Schiff: And what about the more common urogenital complaint—the problem of vaginal dryness and pain associated with intercourse?

Sarrel: The best estimates are that about 40% of women experience vaginal dryness to a degree that affects their sexuality—an association that has been reported in the medical literature for decades.19 What is the real cause of vaginal dryness? I think the most important cause is reduced vaginal blood flow associated with loss of ovarian estrogen. In the early 1980s, Semmens and Wagner showed that giving estrogen increased vaginal blood flow and effectively treated vaginal dryness.20

In our own studies, we have looked at the response of vaginal dryness to both oral and vaginal estradiol.21 The bottom line is that a very small dose of estradiol, within 4 weeks’ time, can reverse the problem of vaginal dryness and eliminate a source of dyspareunia. That’s significant, since dyspareunia can mean the end of sexual relations. Women are unable to respond as they had been accustomed to respond, and their sexual partners become acutely aware of that. We reported that in 60% of cases, male partners had developed reactive erectile problems.22 So when you treat the woman, you’re treating the man as well.

Schiff: It’s clear that vaginal dryness is a disturbing and common symptom in menopausal women and that estrogens are an effective treatment. My question again is why do 80% of women stop HRT within 2 years of starting it if this treatment is providing such effective relief?

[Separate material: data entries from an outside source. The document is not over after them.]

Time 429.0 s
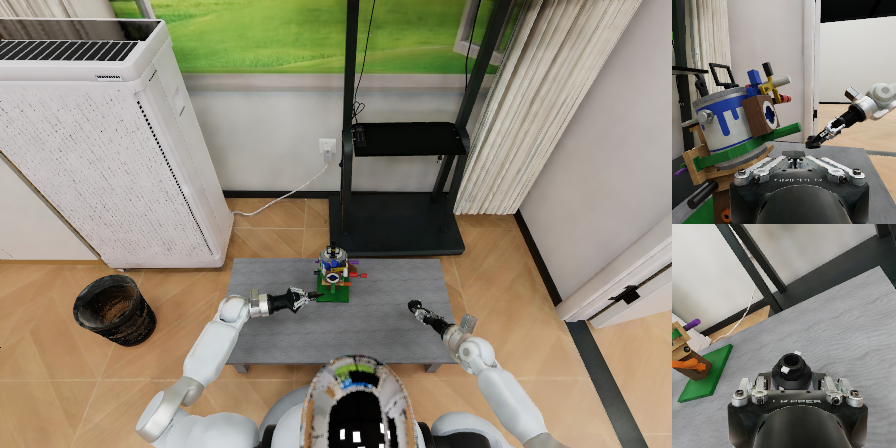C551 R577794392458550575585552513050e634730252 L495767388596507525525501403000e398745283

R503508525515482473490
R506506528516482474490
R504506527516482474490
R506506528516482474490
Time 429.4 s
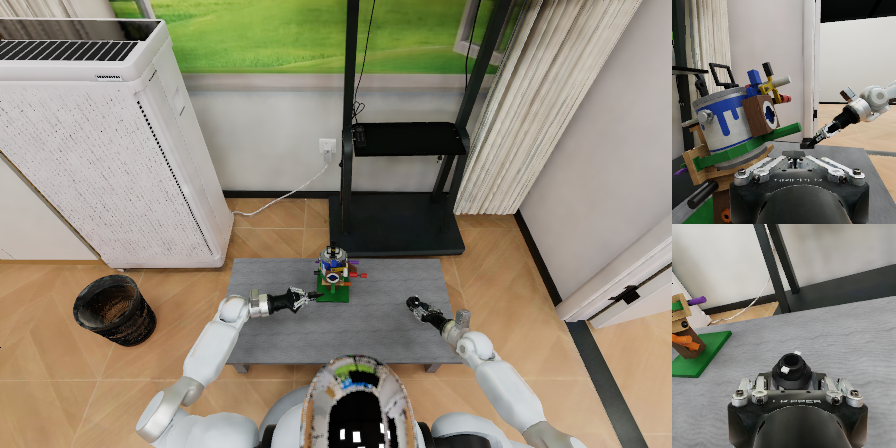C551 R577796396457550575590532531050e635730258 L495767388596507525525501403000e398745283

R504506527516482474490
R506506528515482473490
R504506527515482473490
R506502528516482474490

Sarrel: One answer is that if the couple can reconnect and reestablish a healthy sex life, the sex response itself helps maintain vaginal secretion and vaginal pH. That was one of the early Masters and Johnson findings. So estrogen therapy may provide the basis for reestablishing regular intercourse and then be abandoned when intercourse itself proves therapeutic.

Loss of the partner may also be significant. Women in their 60s are certainly less likely to have a partner than women in their late 40s or early 50s because of the higher mortality of men in this age group. By age 75, three out of four women have no sexual partner. So lack of a partner removes one of the motivating factors to continue hormone replacement.

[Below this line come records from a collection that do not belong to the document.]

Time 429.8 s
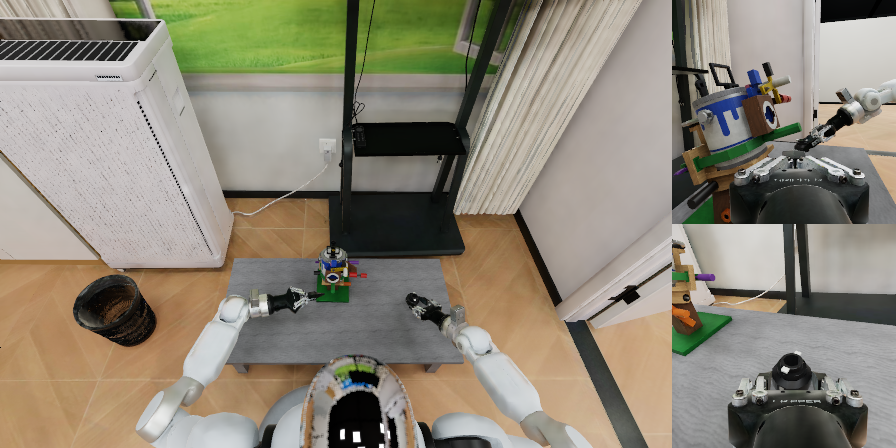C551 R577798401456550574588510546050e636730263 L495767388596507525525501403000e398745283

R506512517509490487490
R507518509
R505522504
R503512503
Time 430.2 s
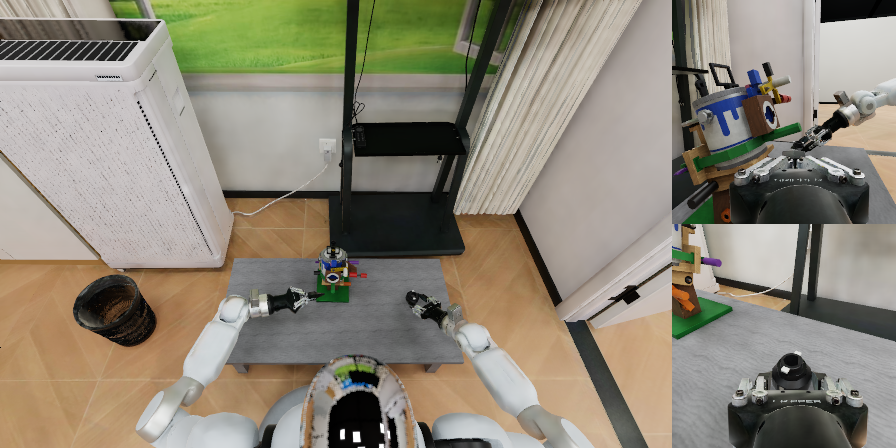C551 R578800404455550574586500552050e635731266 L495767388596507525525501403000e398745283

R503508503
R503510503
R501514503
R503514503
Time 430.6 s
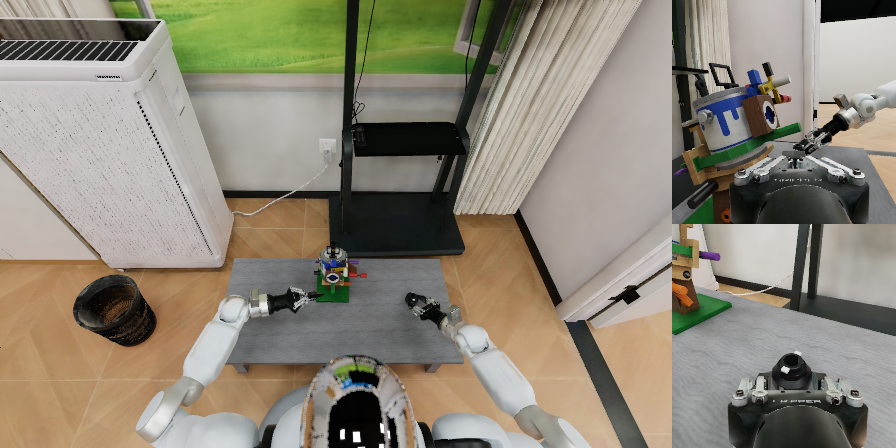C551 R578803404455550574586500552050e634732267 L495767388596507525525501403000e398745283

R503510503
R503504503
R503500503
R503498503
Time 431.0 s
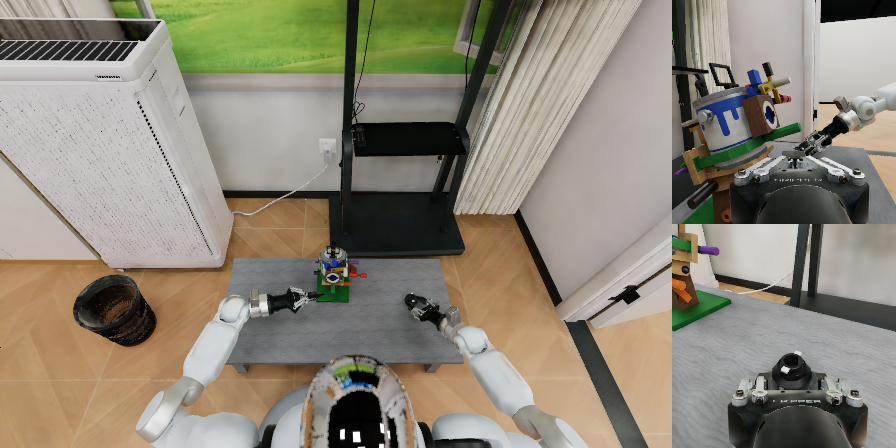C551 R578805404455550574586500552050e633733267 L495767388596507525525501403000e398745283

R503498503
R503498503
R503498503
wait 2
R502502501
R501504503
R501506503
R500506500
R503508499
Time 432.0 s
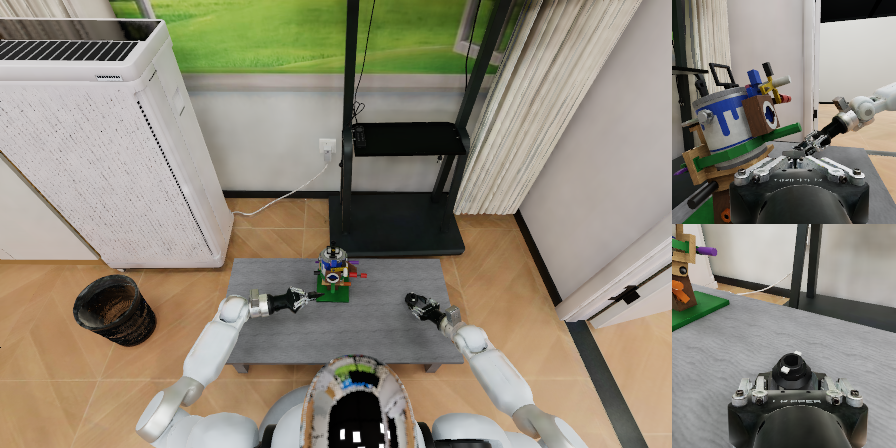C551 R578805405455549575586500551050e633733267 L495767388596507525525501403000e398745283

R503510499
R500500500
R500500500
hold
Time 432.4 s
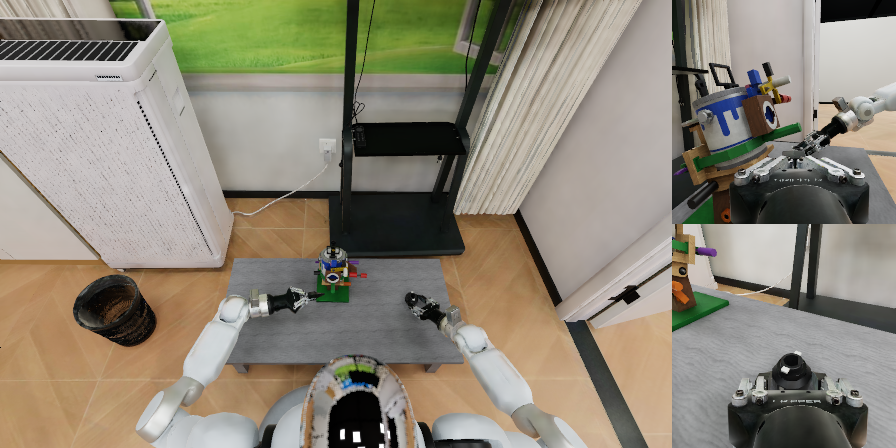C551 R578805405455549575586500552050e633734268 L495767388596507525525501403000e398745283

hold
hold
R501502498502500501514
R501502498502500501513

Another reason younger postmenopausal women—the 49- to 53-year-old age group—reject or discontinue hormone replacement is fear of breast cancer. As we reported at a NAMS meeting several years ago, that’s the primary reason these younger women don’t take advantage of HRT.23 In older women or women more than 2 years past their last menstrual period, adverse effects of therapy are the main reason for discontinuance. It’s something of a paradox that younger postmenopausal women may be the most highly motivated to use HRT, for vasomotor symptoms as well as sexual problems, but they’re also the most fearful of using it because of their fear of cancer. That underscores the need for clinicians to understand women’s anxieties and know how to respond to them.

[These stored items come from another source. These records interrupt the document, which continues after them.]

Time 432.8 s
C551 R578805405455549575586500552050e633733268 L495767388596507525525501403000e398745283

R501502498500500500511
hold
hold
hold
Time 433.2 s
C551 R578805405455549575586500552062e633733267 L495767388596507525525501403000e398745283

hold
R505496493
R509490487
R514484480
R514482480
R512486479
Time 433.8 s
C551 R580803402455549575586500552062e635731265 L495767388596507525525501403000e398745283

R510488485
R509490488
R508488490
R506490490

Nachtigall: Still another reason why women don’t continue using estrogen when it corrects their vaginal dryness may be estrogen’s very effectiveness in fixing that problem. The vaginal epithelium is one of the few tissues you can almost totally regenerate, even 20 years after the menopause. When it’s restored, that effect lasts for a long time, anywhere from a year to 5 years. So a woman can discontinue estrogen and still feel fine for some time. In fact, she may not associate the effect with the treatment, or she may forget how she felt before the treatment.

Sarrel: Another point to consider is the impact of the progestin component. In our study, we found that when MPA was added to estrogen, vaginal dryness and pain with intercourse returned in more than 20% of the women.21 That was certainly a reason for early discontinuance in those women. So one of our considerations in prescribing combined therapy is achieving a proper balance of estrogen and progestin so that the overall effect is therapeutic rather than attenuating.